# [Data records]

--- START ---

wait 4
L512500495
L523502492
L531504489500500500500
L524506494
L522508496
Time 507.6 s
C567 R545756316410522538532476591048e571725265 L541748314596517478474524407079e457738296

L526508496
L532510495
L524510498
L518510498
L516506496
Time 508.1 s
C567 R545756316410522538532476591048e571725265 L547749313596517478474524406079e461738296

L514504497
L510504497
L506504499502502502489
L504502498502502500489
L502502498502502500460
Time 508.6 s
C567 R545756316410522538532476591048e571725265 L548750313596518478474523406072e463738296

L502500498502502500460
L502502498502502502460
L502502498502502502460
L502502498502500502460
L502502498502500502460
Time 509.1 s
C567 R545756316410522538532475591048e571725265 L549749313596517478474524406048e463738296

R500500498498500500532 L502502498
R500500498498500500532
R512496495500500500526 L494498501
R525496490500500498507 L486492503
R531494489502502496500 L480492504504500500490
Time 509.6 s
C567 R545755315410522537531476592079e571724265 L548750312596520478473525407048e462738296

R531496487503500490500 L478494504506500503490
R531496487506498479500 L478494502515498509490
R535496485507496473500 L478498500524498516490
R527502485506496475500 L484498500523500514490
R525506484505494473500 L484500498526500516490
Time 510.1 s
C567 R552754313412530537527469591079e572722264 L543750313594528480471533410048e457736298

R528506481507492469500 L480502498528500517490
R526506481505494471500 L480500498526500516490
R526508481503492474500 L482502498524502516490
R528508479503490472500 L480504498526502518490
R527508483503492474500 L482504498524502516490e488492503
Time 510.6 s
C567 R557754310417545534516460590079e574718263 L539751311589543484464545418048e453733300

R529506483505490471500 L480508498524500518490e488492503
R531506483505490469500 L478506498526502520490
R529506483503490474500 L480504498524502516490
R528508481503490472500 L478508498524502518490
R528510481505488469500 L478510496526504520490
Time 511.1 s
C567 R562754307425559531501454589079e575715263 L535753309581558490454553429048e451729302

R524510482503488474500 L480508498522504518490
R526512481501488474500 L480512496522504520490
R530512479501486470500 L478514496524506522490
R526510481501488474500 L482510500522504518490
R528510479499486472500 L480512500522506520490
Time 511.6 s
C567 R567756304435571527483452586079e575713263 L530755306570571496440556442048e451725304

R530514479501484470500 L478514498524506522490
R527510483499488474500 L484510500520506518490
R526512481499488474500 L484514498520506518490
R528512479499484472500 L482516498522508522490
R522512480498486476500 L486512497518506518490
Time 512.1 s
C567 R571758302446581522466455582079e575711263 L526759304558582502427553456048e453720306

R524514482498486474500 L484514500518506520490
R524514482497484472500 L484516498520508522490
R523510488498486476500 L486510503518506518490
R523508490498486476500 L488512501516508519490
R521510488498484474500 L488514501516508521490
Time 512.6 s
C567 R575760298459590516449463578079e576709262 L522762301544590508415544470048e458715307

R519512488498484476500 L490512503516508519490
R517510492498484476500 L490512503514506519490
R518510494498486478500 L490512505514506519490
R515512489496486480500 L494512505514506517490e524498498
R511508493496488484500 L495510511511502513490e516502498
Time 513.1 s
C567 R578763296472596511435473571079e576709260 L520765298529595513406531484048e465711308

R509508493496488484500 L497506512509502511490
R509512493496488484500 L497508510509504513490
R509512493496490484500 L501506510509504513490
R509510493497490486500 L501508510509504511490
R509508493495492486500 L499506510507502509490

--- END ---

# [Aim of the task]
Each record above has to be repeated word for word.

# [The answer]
wait 4
L512500495
L523502492
L531504489500500500500
L524506494
L522508496
Time 507.6 s
C567 R545756316410522538532476591048e571725265 L541748314596517478474524407079e457738296

L526508496
L532510495
L524510498
L518510498
L516506496
Time 508.1 s
C567 R545756316410522538532476591048e571725265 L547749313596517478474524406079e461738296

L514504497
L510504497
L506504499502502502489
L504502498502502500489
L502502498502502500460
Time 508.6 s
C567 R545756316410522538532476591048e571725265 L548750313596518478474523406072e463738296

L502500498502502500460
L502502498502502502460
L502502498502502502460
L502502498502500502460
L502502498502500502460
Time 509.1 s
C567 R545756316410522538532475591048e571725265 L549749313596517478474524406048e463738296

R500500498498500500532 L502502498
R500500498498500500532
R512496495500500500526 L494498501
R525496490500500498507 L486492503
R531494489502502496500 L480492504504500500490
Time 509.6 s
C567 R545755315410522537531476592079e571724265 L548750312596520478473525407048e462738296

R531496487503500490500 L478494504506500503490
R531496487506498479500 L478494502515498509490
R535496485507496473500 L478498500524498516490
R527502485506496475500 L484498500523500514490
R525506484505494473500 L484500498526500516490
Time 510.1 s
C567 R552754313412530537527469591079e572722264 L543750313594528480471533410048e457736298

R528506481507492469500 L480502498528500517490
R526506481505494471500 L480500498526500516490
R526508481503492474500 L482502498524502516490
R528508479503490472500 L480504498526502518490
R527508483503492474500 L482504498524502516490e488492503
Time 510.6 s
C567 R557754310417545534516460590079e574718263 L539751311589543484464545418048e453733300

R529506483505490471500 L480508498524500518490e488492503
R531506483505490469500 L478506498526502520490
R529506483503490474500 L480504498524502516490
R528508481503490472500 L478508498524502518490
R528510481505488469500 L478510496526504520490
Time 511.1 s
C567 R562754307425559531501454589079e575715263 L535753309581558490454553429048e451729302

R524510482503488474500 L480508498522504518490
R526512481501488474500 L480512496522504520490
R530512479501486470500 L478514496524506522490
R526510481501488474500 L482510500522504518490
R528510479499486472500 L480512500522506520490
Time 511.6 s
C567 R567756304435571527483452586079e575713263 L530755306570571496440556442048e451725304

R530514479501484470500 L478514498524506522490
R527510483499488474500 L484510500520506518490
R526512481499488474500 L484514498520506518490
R528512479499484472500 L482516498522508522490
R522512480498486476500 L486512497518506518490
Time 512.1 s
C567 R571758302446581522466455582079e575711263 L526759304558582502427553456048e453720306

R524514482498486474500 L484514500518506520490
R524514482497484472500 L484516498520508522490
R523510488498486476500 L486510503518506518490
R523508490498486476500 L488512501516508519490
R521510488498484474500 L488514501516508521490
Time 512.6 s
C567 R575760298459590516449463578079e576709262 L522762301544590508415544470048e458715307

R519512488498484476500 L490512503516508519490
R517510492498484476500 L490512503514506519490
R518510494498486478500 L490512505514506519490
R515512489496486480500 L494512505514506517490e524498498
R511508493496488484500 L495510511511502513490e516502498
Time 513.1 s
C567 R578763296472596511435473571079e576709260 L520765298529595513406531484048e465711308

R509508493496488484500 L497506512509502511490
R509512493496488484500 L497508510509504513490
R509512493496490484500 L501506510509504513490
R509510493497490486500 L501508510509504511490
R509508493495492486500 L499506510507502509490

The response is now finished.